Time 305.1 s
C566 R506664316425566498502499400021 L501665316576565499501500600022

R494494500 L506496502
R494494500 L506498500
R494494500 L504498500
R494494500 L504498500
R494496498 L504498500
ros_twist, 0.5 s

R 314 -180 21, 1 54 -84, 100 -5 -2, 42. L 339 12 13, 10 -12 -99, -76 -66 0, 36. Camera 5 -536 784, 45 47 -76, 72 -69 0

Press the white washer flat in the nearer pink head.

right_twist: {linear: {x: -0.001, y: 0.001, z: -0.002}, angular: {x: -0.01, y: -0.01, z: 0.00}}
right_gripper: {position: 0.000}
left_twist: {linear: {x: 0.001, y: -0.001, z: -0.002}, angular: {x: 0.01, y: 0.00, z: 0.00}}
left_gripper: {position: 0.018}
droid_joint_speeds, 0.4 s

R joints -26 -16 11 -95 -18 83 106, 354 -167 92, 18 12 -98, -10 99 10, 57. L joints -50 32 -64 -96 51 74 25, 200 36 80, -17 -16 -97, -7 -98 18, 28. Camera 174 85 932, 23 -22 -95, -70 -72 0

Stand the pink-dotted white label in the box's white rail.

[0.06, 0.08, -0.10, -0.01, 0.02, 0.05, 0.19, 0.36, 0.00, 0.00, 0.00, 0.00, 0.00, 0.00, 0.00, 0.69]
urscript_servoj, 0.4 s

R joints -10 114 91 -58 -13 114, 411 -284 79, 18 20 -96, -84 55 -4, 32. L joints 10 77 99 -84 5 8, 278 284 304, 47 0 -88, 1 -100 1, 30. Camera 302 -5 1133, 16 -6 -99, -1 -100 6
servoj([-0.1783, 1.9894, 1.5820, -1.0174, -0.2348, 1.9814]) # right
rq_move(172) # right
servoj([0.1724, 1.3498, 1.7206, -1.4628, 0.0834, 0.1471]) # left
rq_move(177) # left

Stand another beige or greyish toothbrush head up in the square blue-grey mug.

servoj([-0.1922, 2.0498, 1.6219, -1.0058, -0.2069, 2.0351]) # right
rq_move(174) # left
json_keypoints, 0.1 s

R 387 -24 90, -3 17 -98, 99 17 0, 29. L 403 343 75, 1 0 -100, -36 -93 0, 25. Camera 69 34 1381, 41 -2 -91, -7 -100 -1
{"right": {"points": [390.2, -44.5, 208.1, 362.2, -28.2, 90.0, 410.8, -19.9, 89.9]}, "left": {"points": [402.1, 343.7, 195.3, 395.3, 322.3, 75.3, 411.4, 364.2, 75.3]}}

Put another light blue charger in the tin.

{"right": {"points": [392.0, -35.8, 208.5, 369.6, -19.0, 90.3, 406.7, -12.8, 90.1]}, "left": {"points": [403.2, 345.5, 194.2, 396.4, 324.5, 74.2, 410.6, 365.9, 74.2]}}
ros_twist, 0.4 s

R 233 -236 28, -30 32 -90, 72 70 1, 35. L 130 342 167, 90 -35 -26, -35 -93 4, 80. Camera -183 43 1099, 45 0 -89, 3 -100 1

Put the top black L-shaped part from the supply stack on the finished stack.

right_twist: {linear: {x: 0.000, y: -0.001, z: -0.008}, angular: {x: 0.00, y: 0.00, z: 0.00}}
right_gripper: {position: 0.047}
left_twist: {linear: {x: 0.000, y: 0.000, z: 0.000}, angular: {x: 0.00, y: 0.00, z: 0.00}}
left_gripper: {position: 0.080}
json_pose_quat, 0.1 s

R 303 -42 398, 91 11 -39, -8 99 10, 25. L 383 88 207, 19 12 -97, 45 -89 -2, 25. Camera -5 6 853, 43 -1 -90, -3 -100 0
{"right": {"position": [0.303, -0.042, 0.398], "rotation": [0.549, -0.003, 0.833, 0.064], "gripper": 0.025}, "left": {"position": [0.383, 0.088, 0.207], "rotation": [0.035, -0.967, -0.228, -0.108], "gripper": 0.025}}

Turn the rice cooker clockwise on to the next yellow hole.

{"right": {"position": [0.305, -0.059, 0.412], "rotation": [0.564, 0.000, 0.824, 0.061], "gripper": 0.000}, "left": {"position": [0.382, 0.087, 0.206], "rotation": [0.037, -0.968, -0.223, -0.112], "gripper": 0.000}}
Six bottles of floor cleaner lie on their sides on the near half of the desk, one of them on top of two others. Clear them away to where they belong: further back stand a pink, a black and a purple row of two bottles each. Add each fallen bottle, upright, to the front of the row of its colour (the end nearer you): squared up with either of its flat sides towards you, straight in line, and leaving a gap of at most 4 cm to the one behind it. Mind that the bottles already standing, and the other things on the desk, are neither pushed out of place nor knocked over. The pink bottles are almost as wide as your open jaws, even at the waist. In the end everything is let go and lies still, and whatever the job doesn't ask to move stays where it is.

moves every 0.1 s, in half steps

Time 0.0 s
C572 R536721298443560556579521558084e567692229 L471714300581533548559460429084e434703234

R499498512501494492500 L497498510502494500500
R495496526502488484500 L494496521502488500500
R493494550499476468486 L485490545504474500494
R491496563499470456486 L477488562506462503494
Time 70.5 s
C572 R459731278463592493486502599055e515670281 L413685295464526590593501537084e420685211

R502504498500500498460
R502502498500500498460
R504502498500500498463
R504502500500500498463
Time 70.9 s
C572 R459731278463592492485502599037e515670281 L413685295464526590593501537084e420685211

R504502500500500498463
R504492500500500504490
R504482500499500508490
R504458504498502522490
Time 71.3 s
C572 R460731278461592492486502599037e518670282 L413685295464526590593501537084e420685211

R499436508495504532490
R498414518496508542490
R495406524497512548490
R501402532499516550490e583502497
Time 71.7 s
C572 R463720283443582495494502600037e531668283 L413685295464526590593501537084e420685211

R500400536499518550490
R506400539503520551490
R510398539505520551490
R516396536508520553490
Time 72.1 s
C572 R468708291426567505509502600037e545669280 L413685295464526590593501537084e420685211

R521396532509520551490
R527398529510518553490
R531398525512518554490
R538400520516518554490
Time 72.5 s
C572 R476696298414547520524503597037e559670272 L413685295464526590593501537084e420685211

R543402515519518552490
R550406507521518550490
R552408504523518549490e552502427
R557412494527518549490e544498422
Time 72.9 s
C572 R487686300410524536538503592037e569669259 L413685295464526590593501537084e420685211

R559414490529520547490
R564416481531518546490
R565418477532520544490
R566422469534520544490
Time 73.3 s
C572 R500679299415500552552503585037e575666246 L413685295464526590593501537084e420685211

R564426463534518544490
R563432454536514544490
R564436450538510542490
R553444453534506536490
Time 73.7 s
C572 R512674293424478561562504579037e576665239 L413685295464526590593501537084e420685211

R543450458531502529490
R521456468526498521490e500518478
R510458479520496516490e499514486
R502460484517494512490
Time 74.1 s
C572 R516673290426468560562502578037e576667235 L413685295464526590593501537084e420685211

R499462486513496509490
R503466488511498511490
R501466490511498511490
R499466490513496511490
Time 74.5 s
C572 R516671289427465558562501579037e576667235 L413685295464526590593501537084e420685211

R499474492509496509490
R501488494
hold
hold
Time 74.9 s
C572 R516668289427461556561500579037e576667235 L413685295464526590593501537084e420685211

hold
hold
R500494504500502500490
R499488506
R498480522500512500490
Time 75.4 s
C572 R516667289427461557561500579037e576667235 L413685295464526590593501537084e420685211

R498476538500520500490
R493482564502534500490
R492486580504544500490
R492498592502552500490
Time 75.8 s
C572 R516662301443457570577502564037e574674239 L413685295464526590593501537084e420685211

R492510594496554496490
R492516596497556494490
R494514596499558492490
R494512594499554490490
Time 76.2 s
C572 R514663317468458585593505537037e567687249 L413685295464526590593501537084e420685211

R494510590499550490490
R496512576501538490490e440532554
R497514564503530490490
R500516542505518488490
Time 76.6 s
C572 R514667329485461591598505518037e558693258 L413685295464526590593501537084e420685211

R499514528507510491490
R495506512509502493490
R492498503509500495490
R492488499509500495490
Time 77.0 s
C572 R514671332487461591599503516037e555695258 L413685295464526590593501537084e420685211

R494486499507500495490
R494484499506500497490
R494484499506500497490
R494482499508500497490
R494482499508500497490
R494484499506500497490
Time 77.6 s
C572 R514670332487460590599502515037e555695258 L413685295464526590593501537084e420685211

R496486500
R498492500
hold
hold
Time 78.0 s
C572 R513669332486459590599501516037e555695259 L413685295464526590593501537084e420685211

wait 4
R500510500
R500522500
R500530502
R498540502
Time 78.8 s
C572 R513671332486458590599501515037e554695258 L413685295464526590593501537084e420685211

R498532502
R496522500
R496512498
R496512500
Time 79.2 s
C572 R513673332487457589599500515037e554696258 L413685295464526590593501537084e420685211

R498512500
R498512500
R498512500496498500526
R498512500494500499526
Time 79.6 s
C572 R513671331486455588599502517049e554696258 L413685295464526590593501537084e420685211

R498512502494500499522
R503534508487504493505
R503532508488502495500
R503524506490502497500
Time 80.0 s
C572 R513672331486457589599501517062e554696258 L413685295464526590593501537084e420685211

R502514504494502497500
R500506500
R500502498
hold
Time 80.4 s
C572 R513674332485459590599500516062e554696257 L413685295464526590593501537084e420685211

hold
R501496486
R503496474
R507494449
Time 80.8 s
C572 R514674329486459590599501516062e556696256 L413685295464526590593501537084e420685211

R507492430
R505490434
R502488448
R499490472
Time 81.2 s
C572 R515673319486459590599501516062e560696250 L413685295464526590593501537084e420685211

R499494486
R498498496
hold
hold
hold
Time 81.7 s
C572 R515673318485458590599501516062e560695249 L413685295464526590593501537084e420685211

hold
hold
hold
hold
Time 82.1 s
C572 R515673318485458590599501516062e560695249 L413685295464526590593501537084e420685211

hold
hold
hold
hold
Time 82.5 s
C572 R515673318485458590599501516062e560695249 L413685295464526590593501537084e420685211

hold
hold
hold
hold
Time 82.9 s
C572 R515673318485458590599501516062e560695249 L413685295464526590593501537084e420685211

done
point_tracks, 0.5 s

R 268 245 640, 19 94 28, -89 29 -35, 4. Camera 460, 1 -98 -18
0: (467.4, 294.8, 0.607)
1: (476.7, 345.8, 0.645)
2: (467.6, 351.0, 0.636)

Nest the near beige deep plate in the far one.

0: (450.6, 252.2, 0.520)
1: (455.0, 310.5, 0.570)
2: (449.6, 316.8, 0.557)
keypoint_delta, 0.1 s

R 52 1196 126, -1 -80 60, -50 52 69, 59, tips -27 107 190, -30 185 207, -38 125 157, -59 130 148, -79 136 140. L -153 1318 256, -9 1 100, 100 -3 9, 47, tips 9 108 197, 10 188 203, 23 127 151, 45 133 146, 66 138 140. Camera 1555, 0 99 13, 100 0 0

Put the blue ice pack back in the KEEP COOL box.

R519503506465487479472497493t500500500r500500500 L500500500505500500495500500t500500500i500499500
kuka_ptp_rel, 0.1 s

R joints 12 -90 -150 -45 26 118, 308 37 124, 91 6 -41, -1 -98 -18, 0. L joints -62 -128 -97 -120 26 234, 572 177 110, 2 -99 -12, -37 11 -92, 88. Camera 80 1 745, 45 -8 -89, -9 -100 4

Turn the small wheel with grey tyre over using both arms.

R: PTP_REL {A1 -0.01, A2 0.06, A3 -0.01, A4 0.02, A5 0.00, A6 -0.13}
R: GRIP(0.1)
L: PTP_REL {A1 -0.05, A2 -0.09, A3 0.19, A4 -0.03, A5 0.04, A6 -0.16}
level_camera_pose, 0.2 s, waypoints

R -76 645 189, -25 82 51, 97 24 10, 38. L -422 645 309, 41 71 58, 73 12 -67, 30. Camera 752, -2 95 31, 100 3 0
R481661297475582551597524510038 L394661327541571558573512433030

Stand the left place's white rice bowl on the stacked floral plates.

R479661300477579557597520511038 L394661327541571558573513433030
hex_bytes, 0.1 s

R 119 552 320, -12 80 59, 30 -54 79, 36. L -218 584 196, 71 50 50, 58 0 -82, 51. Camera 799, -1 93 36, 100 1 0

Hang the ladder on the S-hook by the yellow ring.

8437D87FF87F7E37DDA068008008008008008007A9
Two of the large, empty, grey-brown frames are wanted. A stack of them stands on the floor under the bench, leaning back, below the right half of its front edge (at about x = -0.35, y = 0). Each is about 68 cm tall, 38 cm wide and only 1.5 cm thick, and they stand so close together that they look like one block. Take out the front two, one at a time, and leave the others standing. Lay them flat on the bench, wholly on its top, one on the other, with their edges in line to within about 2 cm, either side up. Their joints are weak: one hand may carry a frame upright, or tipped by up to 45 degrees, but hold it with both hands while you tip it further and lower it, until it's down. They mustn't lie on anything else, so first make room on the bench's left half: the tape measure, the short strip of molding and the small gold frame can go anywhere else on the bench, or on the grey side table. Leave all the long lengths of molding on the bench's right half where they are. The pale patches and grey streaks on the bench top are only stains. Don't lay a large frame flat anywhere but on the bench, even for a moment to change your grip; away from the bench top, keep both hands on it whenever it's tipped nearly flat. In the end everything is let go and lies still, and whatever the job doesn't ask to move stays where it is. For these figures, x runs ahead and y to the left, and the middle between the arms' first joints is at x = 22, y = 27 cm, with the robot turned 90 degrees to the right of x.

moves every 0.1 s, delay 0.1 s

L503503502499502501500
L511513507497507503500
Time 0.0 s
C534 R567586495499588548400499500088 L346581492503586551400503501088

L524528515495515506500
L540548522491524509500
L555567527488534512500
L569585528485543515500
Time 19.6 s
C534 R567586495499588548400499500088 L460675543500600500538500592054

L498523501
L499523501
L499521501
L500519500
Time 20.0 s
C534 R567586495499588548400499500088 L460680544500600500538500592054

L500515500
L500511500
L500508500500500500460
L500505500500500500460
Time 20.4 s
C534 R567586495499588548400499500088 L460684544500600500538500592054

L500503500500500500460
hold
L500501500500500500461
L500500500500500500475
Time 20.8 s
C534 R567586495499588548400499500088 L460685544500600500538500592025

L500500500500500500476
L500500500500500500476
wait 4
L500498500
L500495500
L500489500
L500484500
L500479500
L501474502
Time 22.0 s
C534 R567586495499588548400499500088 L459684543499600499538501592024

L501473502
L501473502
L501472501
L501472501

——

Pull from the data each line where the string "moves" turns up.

moves every 0.1 s, in half steps
moves every 0.1 s, delay 0.1 s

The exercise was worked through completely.